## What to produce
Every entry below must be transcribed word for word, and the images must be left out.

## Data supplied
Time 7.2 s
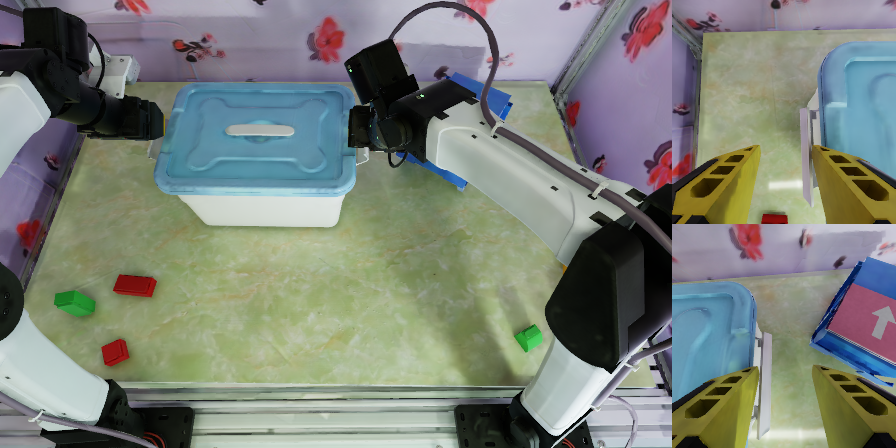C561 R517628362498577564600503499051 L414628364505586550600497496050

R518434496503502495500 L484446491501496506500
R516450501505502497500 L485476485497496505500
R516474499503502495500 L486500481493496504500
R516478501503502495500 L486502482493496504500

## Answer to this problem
Time 7.2 s
C561 R517628362498577564600503499051 L414628364505586550600497496050

R518434496503502495500 L484446491501496506500
R516450501505502497500 L485476485497496505500
R516474499503502495500 L486500481493496504500
R516478501503502495500 L486502482493496504500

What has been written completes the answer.